August reporting season has profit margins and managing expectations in focus
With most ASX-listed companies having balance sheet dates of 30 June, this August is gearing-up to be a key month as reporting season kicks into full swing when companies release their full-year results.
Earnings season is a prime opportunity to assess up-to-date information on whether this year’s profit results have beaten expectations, met expectations, or missed expectations. Companies that beat on the upside will usually see a positive share price movement, and those that disappoint can expect a savage share price rout.
The last two years have been out of sync due to Covid-19, rising inflation, the war in Ukraine, Chinese lockdowns and the supply-chain disruptions that followed. This month’s reporting season will be the ultimate test in showing how well earnings have stacked-up against expectations and may give some indication of where markets are headed. Key themes to watch this earnings season include cost inflation, commodity positioning, the quality premium and FY23 earnings trends.
In terms of market performance, there has been a rotation out of risky, tech-growth companies and into safer quality companies with stable and consistent earnings. There is an expectation that profits appear to be holding up despite inflationary pressures. With headline inflation nearing its peak, the knock-on effect from the recent rate hikes is yet to be seen.
Reece Birtles, chief investment officer at Martin Currie Australia, looked at key market developments since last reporting season and noted that Australia’s economic backdrop is still strong, but supply and demand pressures are growing and there will be differing short- and long-term impacts on margins from rising inflation.

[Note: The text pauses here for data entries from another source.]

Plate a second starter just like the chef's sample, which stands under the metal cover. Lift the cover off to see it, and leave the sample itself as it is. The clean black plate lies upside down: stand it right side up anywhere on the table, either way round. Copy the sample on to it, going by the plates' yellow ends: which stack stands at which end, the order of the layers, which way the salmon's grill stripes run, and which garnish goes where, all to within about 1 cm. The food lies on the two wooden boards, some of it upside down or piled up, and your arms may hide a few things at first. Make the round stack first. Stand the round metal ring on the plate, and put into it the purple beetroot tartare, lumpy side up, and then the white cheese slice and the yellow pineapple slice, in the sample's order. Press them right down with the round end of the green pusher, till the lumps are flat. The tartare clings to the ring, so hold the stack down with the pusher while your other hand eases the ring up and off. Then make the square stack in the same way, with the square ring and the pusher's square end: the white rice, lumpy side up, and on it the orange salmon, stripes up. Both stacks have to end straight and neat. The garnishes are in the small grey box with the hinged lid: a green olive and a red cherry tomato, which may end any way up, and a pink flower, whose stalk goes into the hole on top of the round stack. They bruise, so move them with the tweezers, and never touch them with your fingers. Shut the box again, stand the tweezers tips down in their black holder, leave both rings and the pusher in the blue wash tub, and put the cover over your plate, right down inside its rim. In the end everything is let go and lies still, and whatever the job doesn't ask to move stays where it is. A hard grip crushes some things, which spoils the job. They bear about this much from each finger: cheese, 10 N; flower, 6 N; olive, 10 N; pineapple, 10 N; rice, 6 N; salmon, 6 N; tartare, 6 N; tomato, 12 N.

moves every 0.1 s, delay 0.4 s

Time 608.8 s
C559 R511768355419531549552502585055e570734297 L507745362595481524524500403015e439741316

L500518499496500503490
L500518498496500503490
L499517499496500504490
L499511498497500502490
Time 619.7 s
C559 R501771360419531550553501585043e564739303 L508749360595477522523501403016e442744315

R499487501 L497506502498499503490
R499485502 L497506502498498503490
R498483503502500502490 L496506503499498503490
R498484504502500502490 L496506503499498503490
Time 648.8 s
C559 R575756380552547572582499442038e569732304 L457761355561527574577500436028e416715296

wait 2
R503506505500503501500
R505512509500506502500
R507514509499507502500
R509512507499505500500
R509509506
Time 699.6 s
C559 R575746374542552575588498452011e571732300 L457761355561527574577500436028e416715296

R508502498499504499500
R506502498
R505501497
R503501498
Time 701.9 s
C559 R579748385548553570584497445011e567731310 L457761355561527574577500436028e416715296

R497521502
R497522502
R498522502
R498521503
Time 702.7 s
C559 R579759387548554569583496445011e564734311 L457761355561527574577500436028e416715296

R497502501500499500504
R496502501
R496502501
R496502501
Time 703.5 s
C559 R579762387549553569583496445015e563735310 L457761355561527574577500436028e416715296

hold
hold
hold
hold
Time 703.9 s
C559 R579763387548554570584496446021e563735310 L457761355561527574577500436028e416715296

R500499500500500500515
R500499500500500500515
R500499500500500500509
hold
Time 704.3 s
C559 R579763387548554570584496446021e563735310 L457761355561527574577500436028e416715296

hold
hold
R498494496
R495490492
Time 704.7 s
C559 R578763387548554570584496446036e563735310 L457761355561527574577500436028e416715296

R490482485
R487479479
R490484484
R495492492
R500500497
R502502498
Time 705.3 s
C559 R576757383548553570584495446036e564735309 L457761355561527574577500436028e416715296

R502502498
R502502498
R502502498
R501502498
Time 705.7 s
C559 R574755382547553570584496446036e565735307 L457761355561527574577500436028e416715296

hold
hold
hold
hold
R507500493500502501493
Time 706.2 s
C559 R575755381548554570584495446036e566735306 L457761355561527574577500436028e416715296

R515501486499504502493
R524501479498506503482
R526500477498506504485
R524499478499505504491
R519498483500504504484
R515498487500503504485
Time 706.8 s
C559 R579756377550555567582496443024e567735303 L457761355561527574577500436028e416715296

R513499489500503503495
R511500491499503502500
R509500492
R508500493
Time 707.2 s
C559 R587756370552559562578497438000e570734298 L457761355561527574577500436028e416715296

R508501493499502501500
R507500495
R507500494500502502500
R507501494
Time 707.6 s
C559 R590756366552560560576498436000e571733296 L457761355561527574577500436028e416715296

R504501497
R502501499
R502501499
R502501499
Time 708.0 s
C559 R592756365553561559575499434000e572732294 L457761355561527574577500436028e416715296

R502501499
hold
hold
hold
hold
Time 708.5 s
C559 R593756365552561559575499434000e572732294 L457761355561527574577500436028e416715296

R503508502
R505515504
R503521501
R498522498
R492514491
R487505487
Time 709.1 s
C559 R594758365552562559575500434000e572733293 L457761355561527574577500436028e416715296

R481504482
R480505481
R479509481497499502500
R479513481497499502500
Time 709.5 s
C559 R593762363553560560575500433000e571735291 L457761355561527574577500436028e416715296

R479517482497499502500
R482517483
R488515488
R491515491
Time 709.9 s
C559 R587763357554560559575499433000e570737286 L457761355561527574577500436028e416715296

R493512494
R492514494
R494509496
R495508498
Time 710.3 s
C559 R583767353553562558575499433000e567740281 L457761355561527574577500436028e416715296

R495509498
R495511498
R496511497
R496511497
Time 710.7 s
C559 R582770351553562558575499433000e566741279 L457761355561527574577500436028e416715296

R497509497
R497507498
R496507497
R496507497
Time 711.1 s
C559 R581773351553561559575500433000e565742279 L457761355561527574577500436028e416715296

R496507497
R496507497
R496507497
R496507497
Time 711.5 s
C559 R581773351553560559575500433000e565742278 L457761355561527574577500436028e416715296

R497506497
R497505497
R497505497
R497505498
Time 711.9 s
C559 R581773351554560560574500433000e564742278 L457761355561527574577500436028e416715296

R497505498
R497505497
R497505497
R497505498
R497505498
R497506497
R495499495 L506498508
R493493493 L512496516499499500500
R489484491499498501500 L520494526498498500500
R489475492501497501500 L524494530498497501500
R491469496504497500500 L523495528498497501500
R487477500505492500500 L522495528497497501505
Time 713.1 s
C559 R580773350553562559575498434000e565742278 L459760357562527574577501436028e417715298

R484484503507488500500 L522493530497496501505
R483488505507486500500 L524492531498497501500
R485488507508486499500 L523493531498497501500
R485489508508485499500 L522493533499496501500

“At their core, many industrial businesses convert a primary material (bauxite, lime, clay) plus energy (gas, coal, electricity) into an end-product (e.g., bricks, cement, alumina, steel). Where companies don’t have a direct pass-through of cost inputs, they could face significant margin pressure. Other industrial businesses, such as Amcor and Brambles, faced early-cycle inflation pressure from input costs in their US businesses but are also likely to see better profit margins as costs have started to roll-over as the US brings inflation closer to target. We will also be interested to see if businesses with domestic supply chains that compete against imports can demonstrate a cost and supply advantage in the current environment to help them win market share,” Birtles says.
Birtles is also confident the rise in interest rates will benefit the banks. He says, “For the banks we expect higher rates to boost net interest margins (NIMs), especially the ‘exit NIM’ for the July or September quarters. Banks with large retail deposit bases will benefit the most. For general insurance, we are concerned by the significant supply-chain and claims-cost inflation, but premiums are now starting to outpace strong inflation. Financials, in general, will continue to face pressure on IT and wage rises next year will continue to impact their cost outlooks.”
What to look out for this reporting season:
- Banks are the first to report. CBA FY results are due 10 August. The consensus is for cash earnings to come in at $9.245 billion, down 9.0 per cent. Higher interest rates do bode well for net interest margins.
- Insurance companies to benefit from rising interest rates.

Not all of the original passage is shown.